After living with Barbara for 10 months I knew that my move to Hanover, New Hampshire was not going to be easy. I had grown accustomed to venting to her after losses and describing sporting events to her in the other room. After a few weeks of living and working in Hanover I began to really missed Barbara. I watched Project Runway, compulsively took care of my teeth (Barbara is going to be a dentist), snuggled with my pillow and acted out my loneliness in a variety of other ways. One of those other ways was that I began eating pancakes. At first it was simple blueberry pancakes on a Sunday morning. Then it was apple-cinnamon pancakes on a Friday night after a long week. Eventually my pancake eating evolved in to a full-blown coping mechanism. By December I was eating pancakes several times a week and becoming quite the connoisseur.

Barbara and I were engaged from late-October 2008 until mid-May 2009 and during that time we were in the same zip code for less than a quarter of it. I understand now that we grew apart during the time I was in Hanover, but that realization doesn’t make my acceptance of our break up any easier. Because tonight, at Rosh Hashanah dinner, I sat with friends and family in front of an empty plate. Everyone else enjoyed the wonderful meal my mom had prepared of roasted turkey breast with brown gravy, roasted vegetables, steamed green beans, homemade minestrone soup and raisin challah, but I ate nothing.

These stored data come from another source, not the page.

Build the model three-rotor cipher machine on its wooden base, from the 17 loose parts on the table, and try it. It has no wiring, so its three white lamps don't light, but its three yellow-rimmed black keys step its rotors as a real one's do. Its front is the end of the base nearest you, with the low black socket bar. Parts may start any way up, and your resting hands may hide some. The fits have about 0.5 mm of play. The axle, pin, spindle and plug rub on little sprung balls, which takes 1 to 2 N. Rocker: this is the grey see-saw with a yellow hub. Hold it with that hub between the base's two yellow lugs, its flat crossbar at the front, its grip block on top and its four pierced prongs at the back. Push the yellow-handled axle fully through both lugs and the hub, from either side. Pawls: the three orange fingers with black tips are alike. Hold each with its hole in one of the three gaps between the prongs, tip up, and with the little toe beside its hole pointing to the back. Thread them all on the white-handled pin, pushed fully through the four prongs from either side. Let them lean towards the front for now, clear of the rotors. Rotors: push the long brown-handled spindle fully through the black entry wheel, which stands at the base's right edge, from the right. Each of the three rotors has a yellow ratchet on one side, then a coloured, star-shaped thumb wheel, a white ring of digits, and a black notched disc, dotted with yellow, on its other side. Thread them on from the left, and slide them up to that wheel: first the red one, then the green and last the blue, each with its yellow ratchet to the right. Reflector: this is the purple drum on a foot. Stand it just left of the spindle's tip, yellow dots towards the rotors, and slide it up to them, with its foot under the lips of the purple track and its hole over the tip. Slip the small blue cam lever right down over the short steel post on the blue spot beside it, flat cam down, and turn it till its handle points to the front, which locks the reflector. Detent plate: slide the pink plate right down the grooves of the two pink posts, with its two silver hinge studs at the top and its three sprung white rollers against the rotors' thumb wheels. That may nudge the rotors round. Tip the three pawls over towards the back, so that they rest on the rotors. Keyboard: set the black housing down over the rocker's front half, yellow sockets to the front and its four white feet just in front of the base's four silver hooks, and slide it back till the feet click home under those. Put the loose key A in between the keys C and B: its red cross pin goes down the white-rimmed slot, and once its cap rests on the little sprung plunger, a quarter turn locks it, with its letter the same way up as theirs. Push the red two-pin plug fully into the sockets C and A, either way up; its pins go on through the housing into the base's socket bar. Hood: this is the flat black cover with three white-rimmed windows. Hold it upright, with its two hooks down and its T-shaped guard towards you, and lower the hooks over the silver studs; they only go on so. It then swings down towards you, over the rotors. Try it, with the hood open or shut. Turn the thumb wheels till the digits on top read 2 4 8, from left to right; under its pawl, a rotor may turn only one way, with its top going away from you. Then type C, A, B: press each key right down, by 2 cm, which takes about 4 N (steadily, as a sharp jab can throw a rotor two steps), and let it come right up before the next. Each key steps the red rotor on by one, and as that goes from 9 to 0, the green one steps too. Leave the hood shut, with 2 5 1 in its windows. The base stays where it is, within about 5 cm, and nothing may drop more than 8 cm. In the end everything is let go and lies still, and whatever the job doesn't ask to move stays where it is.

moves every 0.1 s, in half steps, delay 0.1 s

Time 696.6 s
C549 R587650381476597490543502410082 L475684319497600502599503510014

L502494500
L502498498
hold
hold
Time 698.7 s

I waited until all our guests were safely driving home and the kitchen was cleaned up to prepare my dinner. And that is why, as I sit here writing this very fucking sentence, I have sitting next to me my dinner of Michigan peach and brown sugar pancakes. A delicious combination thought up by my mom earlier in the day. The only difference between her meal of pancakes and mine is that she ate them to fill a void in her stomach and I eat mine to fill a void in my heart.